EDINBURGH -- The following is an insider view of Scotland's fabulous off-festival: What it is like to perform and a bit of friendly advice to my fellow producers. I have created brief chapters, including:

*Festival City, an insider introduction

*Busking and Beyond, the art of self-promotion

*Hot Venues, where you will want to perform

*Living (and dying) by the Scotsman, press/publicity/awards

Please browse the sections in or out of order. Keep in mind that this is a subjective piece. Still I hope to preserve accuracy where possible and I am open to corrections and opinions.

Festival City

Edinburgh (pronounced "Edinburuh"), Scotland in August is a whirlwind of festivals and events. Simultaneously and overlapping are the International, the Fringe, Film, Book and Jazz Festivals, with literally thousands of shows and hundreds of performance spaces. The Fringe venues range from theaters and circus tents to converted garages, hotel rooms, churches and labyrinthian chambers in the famous Edinburgh vaults to numerous free street performances (check out the awesome Aussies who put on the very best circus/sideshows on High Street!). You can simply be entertained by walking up and down the Royal Mile, drinking free samples of iced tea or gin, watching the endless array of fully costumed performers vying for your attention in the most creative ways -- busking (street performing) or simply passing out flyers for their shows. You may even partake in vendors' wares (including hand crafts, hair wraps and, yes, massages!) on your way up to the castle perched on top of the hill, overlooking the Princes Street Gardens and the entire city. Sound like heaven? Now...imagine it's raining.
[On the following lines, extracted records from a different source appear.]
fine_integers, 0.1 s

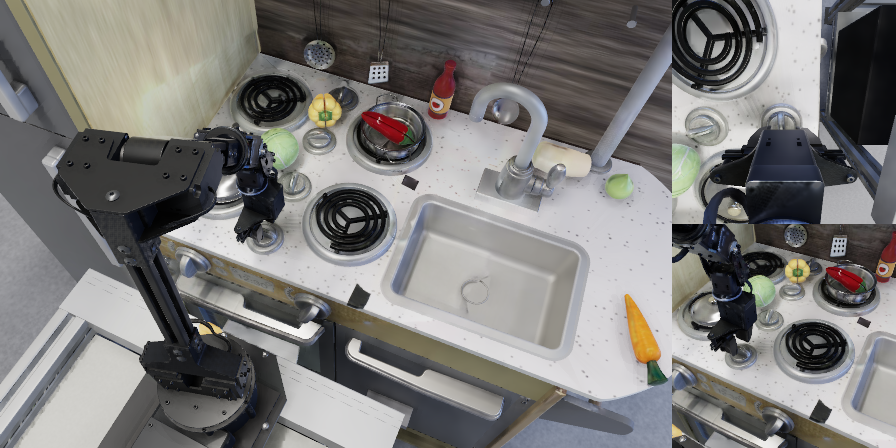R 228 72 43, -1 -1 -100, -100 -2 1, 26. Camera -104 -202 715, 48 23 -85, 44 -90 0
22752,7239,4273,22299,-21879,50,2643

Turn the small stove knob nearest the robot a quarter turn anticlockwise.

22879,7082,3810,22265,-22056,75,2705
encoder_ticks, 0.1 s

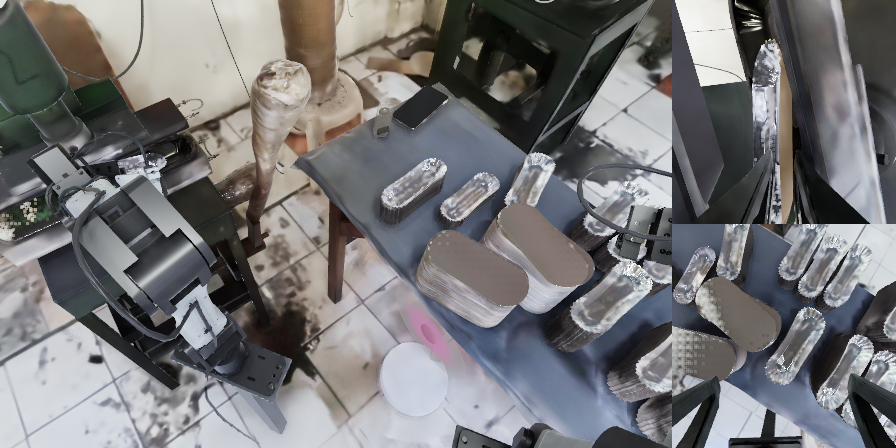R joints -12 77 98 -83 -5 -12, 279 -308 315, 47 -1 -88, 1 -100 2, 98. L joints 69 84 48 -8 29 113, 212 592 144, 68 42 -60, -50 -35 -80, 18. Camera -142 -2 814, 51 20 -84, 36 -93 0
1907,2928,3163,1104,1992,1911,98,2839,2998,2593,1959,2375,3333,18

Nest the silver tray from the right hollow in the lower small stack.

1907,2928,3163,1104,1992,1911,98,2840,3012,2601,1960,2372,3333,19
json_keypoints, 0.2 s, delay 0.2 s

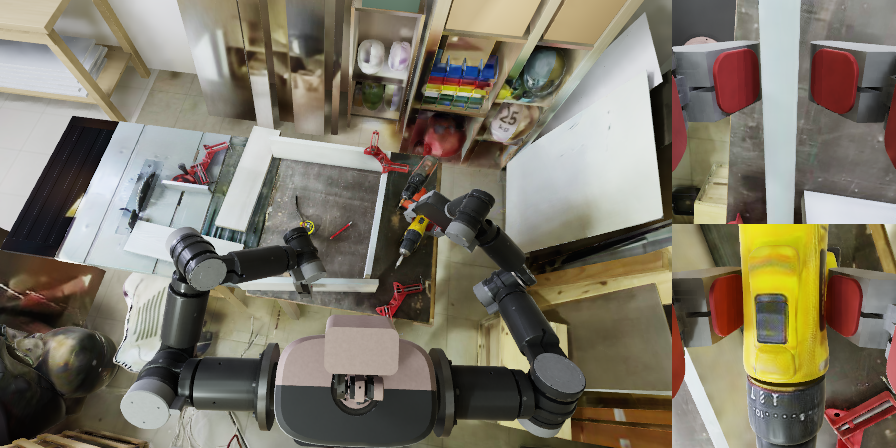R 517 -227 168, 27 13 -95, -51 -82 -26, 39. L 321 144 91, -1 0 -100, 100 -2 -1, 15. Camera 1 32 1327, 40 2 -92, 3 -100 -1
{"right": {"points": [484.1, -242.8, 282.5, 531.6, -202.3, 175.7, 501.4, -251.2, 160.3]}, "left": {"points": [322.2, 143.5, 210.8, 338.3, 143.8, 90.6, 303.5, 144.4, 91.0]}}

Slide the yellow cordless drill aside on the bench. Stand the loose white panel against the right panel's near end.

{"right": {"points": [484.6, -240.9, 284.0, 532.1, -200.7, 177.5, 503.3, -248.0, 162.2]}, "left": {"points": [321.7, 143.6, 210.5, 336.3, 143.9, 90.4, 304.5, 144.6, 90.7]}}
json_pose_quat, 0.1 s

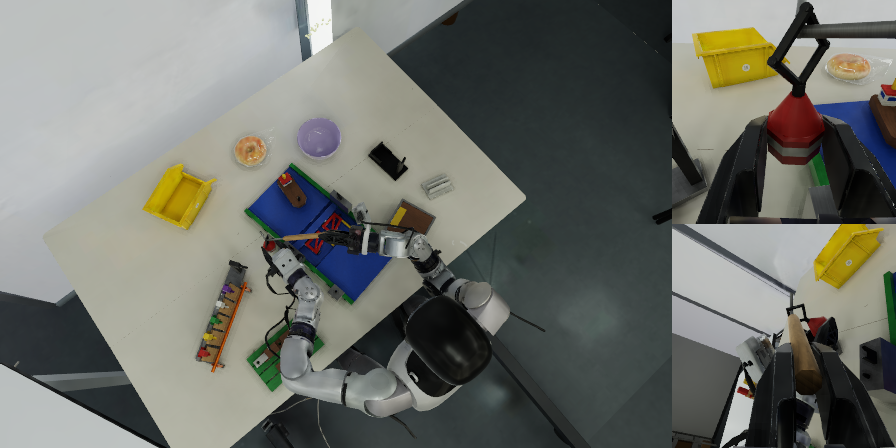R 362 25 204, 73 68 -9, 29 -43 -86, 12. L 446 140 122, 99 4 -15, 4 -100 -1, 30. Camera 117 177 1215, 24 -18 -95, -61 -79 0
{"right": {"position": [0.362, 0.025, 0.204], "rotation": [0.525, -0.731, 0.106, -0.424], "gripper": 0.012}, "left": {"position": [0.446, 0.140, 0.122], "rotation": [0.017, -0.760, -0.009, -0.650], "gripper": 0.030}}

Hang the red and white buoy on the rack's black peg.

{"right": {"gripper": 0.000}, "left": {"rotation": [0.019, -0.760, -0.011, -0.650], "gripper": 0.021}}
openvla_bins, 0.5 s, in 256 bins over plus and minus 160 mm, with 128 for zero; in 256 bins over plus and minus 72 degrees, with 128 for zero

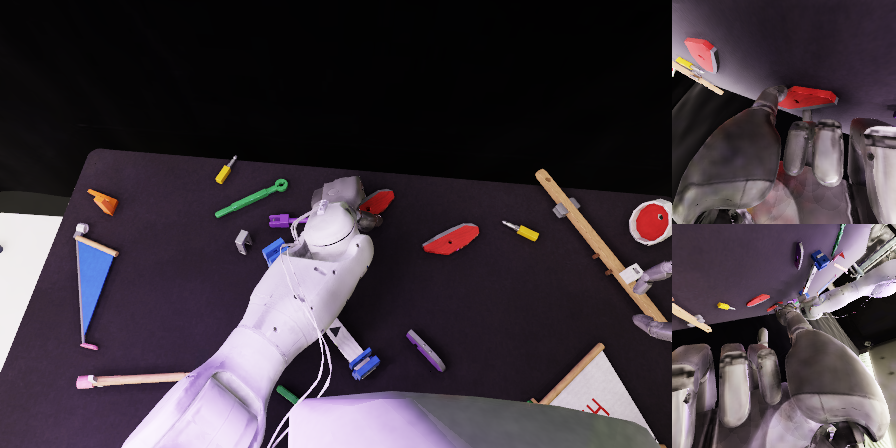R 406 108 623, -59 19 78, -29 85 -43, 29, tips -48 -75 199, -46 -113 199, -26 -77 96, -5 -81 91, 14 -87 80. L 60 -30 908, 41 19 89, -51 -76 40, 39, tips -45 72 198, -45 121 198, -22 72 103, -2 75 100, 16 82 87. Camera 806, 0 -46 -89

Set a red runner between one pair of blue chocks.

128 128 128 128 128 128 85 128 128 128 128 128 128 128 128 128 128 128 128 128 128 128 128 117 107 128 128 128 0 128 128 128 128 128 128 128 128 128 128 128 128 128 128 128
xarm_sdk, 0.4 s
Edinburgh, like all UK cities, is typically gray and drizzly (if not fully wet and cold) but in August it is blessed with some sunshine and truly those days are like Eden -- seemingly perfect! Even though you must expect (and prepare for) rain, you must not let it hinder your outdoor adventures. Scottish citizens make up a surprisingly large percentage of the audience at this international festival and are not at all phased by rain. They will be out on the street in droves, trudging through muddy parks and attending to rigorous schedules. And, though some performers will "take the day off" from busking when it rains, others will not, and there are only so many days one can avoid the crowds and not choose to be immersed in the shameless art of self-promotion necessary for survival at the Edinburgh Festival Fringe.

Busking and Beyond

Upon arrival at Waverly Station (I flew in to Manchester and took a pleasant four-hour train ride up to Edinburgh, highly recommended if you are on a shoestring budget), the first place I was told to find was the Fringe green room. I trudged through the crowds of Princes Street and across South Bridge, hopelessly in search of a taxi just as the opening festival parade was coming to a close. An hour later I arrived at my flat, a musty yet cute little place with a miniature bathtub more reminiscent of Eastern Europe than the UK. I dropped my bags, walked across the enchantingly green Holyrood Park (think "Lord of the Rings") and up the steep incline of the Royal Mile/High St/Castle Hill which begins at one castle -- the Palace of Holyrood House, where the queen stays on visits -- and ends at another, Edinburgh Castle. Sound confusing? Don't worry, it is.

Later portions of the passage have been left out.